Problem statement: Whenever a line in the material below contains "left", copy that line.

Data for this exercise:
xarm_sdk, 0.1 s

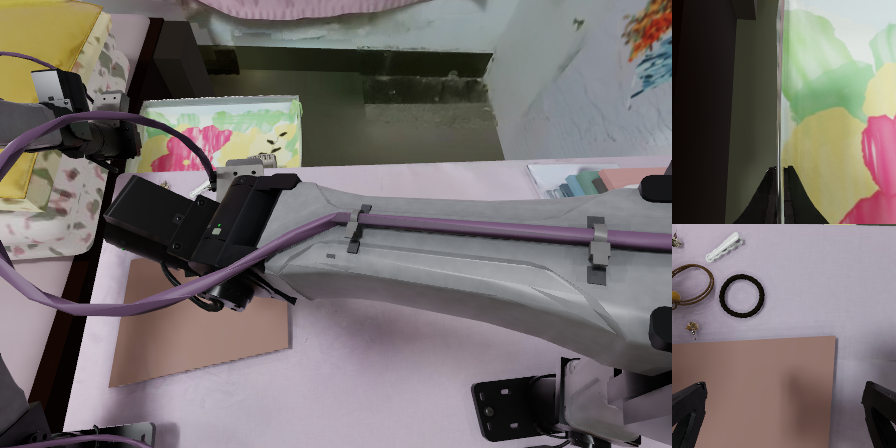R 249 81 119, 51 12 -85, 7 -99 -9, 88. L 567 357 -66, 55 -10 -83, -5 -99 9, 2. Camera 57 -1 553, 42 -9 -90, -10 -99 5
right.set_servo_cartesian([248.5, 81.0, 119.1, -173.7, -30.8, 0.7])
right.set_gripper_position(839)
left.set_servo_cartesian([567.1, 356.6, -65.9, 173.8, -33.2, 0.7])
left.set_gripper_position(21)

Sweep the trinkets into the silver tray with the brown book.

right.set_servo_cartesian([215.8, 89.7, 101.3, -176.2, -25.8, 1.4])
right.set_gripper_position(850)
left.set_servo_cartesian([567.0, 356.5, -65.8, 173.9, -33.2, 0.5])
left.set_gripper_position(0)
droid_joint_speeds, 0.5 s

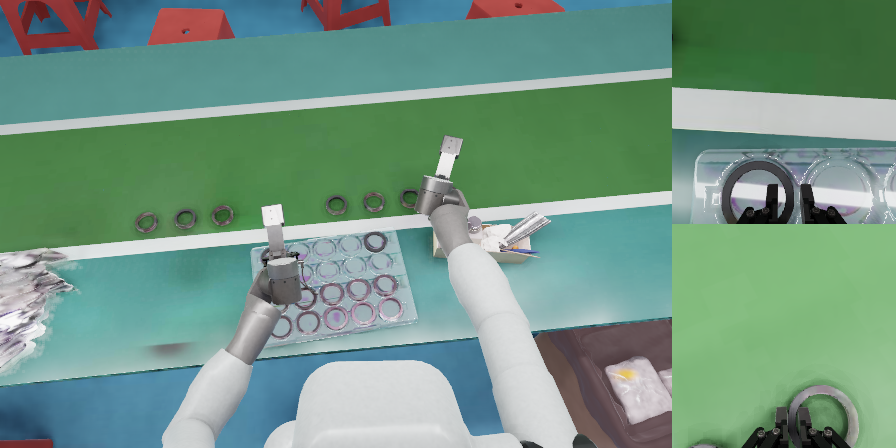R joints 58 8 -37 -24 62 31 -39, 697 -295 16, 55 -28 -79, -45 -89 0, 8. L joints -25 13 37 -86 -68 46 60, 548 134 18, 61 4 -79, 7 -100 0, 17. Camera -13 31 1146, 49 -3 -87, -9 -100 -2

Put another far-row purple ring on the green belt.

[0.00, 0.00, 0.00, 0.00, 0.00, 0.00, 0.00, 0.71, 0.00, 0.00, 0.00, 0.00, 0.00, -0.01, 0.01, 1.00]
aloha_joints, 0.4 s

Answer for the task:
left.set_servo_cartesian([567.1, 356.6, -65.9, 173.8, -33.2, 0.7])
left.set_gripper_position(21)
left.set_servo_cartesian([567.0, 356.5, -65.8, 173.9, -33.2, 0.5])
left.set_gripper_position(0)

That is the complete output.